О какой «силе и бодрости мысли» идёт речь в данном случае? Ответить на вопрос можно, если понять, каким скрытым смыслом наполнены слова, сказанные царевной Гвидону после того, как тот поразил стрелой терзавшего её коршуна: «Ты не коршуна убил, Чародея подстрелил…».

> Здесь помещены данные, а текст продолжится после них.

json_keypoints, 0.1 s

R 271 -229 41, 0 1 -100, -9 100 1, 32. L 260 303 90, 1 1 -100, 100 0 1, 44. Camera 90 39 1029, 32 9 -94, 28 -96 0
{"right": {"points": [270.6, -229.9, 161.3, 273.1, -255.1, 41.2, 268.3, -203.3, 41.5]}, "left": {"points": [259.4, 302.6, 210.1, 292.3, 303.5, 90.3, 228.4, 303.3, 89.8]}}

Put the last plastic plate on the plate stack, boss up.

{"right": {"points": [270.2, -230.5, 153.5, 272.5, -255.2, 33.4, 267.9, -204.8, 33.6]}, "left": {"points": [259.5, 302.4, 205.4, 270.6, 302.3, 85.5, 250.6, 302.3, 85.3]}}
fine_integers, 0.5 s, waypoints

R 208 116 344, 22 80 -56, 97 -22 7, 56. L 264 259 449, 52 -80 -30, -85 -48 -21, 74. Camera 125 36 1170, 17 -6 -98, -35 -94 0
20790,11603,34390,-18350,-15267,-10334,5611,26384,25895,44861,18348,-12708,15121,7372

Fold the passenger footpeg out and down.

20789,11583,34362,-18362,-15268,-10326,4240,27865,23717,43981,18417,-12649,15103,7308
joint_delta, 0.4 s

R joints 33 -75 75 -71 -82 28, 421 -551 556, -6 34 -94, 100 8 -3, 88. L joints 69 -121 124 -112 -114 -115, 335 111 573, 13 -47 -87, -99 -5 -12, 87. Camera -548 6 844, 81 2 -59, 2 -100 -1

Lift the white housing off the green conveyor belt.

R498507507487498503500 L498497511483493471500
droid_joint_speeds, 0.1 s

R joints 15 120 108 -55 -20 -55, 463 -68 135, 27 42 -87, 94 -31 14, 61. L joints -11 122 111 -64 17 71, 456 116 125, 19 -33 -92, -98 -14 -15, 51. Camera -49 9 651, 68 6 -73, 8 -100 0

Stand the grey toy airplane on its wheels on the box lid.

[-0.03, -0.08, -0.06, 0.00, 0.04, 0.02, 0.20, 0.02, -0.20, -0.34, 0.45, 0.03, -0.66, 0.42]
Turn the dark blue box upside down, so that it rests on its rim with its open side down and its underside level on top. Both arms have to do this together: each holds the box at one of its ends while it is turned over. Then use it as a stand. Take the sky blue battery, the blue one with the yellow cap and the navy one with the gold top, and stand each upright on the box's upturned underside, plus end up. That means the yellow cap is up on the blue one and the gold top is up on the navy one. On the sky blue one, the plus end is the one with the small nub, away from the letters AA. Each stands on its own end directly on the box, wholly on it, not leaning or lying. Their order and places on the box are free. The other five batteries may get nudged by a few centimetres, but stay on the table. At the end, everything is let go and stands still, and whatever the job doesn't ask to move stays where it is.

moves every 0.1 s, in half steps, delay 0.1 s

Царевну Лебедь ассоциируют обычно с врубелевской красавицей в лебединых одеждах, то есть с образом, восходящим к русским сказкам. Но наша фольклорно-поэтическая традиция знает и другую, тёмную сторону этого же образа: в сказках «гуси-лебеди» – это зловещие птицы Бабы-Яги, похитители маленьких детей; в былинах – злые волшебницы, оборачивающиеся змеями, а также предмет употребления в пищу; в «Слове о полку Игореве» – предмет употребления в пищу, враждебный половецкий тотем и дева Обида с лебедиными крыльями, напоминающая распределительницу побед и смертей в битвах – воинственную валькирию. Всё это, действительно, позволяет говорить о «заколдованности Царевны» неким чародеем. А образ «Чародея русской истории» давно уже тревожит русскую мысль, что видно, в частности, из блоковского стихотворения «Коршун»:
Чертя за кругом 'плавный круг,
Над сонным лугом коршун кружит
И смотрит на пустынный луг.
В избушке мать над сыном тужит:
«На хлеба, на, на грудь, соси,
Расти, покорствуй, крест неси».
Идут века, шумит война,
Встаёт мятеж, горят деревни,
А ты все та ж, моя страна,
В красе заплаканной и древней.
– Доколе матери тужить?
Доколе коршуну кружить?
Давно беспокоил этот образ и меня – безотносительно к «Сказке о царе Салтане». Поэтому, приступая к написанию настоящей главы, я собирался сказать очень многое о специфике русской коллективной ментальности в её пересечённости со спецификой обстоятельств русской исторической жизни. И все же – уступаю место В. В. Розанову, который обрисовал образ Чародея пусть, на мой взгляд, и несколько односторонне, но тем не менее чрезвычайно ёмко и выразительно.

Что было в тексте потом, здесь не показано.